An FCA survey into communications compliance policy breaches at major banks uncovered 178 WhatsApp violations in a single year – and found that senior staff were responsible for over 40% of them. These are not junior employees operating below the radar. These are people who know the rules, and should be setting an example. That suggests something more structural than problems with training or internal messaging.

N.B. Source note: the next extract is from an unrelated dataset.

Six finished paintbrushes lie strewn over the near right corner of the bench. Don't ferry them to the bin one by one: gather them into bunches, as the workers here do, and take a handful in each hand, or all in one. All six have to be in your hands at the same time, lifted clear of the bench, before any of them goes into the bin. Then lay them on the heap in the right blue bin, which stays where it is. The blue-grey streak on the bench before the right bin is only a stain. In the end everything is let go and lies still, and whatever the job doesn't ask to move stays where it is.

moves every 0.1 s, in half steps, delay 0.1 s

Fire drills are a symptom, not a solution

In response, some banks have begun deploying what might generously be described as compliance “fire drills” – sending dummy messages to staff phones to test whether employees respond through unauthorised channels like WhatsApp or Telegram. It is a classic ‘phishing’ technique borrowed from well-worn IT and cybersecurity playbooks.

The instinct is understandable. Stress testing is a legitimate tool, and proactively identifying weaknesses in policy adherence is preferable to discovering them during a regulatory investigation. But the approach also reveals something uncomfortable about where banks currently stand. If the best available method for checking whether staff are complying with communications policies is to trick them into revealing that they are not, it suggests the underlying foundation of compliance might be lacking.

The deeper problem: recordkeeping and surveillance don’t talk to each other

There is a structural issue underneath this that rarely gets discussed openly. In most financial institutions, recordkeeping and surveillance operate as entirely separate functions – different teams, different reporting lines, and often different technology stacks. Recordkeeping holds what might be called the ‘gold copy’ of an organisation’s communications data: structured, clean, preserved across every channel and venue.

Surveillance teams need data to be high-quality and complete in order to function effectively. They “don’t know what they don’t know,” as in, if they receive a data set that is incomplete, they will not be working with a full, accurate picture of events and behaviours – and they may not realise. Complete data is the only way we can expect surveillance teams to be able to spot every risk, and in the current climate ‘close enough’ is simply not good enough.

The consequences of this misalignment become most visible when something goes wrong. When an investigation lands, the two teams are thrown together to share data and make sense of it using different systems, legacy tools, and mismatched processes – and regulators have shown little patience for gaps in coverage that stem from internal disorganisation. Dysfunction is rarely a matter of bad intent; it is simply that there is no natural incentive for these functions to stay aligned in normal times.

As the channel landscape grows more complex – more platforms, more data types, more regulatory scope – that misalignment becomes harder to sustain. Nobody in a bank applies more scrutiny to records than the surveillance team. Nobody in a bank holds cleaner, more comprehensive communications data than the recordkeeping team. Bridging the gap and bringing those two realities together, whether through organisational structure or technology, is arguably the most consequential step firms could take.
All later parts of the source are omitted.